NanoLC-MS/MS analysis

Peptides (75 ug) were loaded onto in-house prepared biphasic resin packed column [SCX (Luna, Phenomenex, Torrance, CA) and C18 (Aqua, Phenomenex, Torrance, CA)] as described earlier49,50 and subjected to an offline wash for 15 min as previously described51. The sample column was aligned with an in-house C18 packed nanospray tip (New Objective, Woburn, MA) connected to a Proxeon (Odense, Denmark) nanospray source as previously detailed51. Peptides were eluted and subjected to chromatographic separation and measurements via 24-hr Multi-Dimensional Protein Identification Technology (MuDPIT) approach as described earlier49,50,51. Measurements were carried out using LTQ mass spectrometer (Thermo Fisher Scientific, Germany) coupled to the Ultimate 3000 HPLC system (Dionex, USA) and operated in data dependent mode, via Thermo Xcalibur software V2.1.0 as described earlier49.

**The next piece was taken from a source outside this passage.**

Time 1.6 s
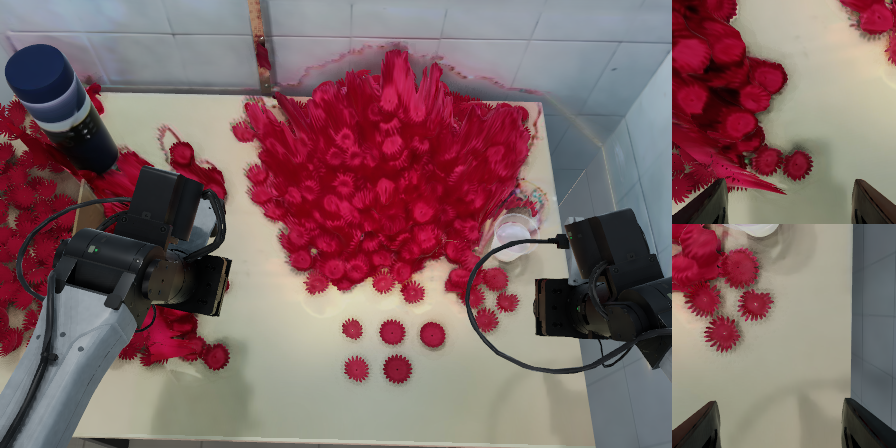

For protein identification, the raw spectra from each run were searched against a custom database and was constructed using protein sequences predicted from metagenome assemblies obtained from the same soil and 20–30 cm depth14, metagenome assemblies from incubations (Table S2), and reference proteomes for 47 common soil organisms (Table S6). Detected proteins predicted from metagenomic assemblies were annotated using BLASTp52 and UniProt database as reference53 (downloaded in May of 2017). Additional details are available in the Supplementary Material.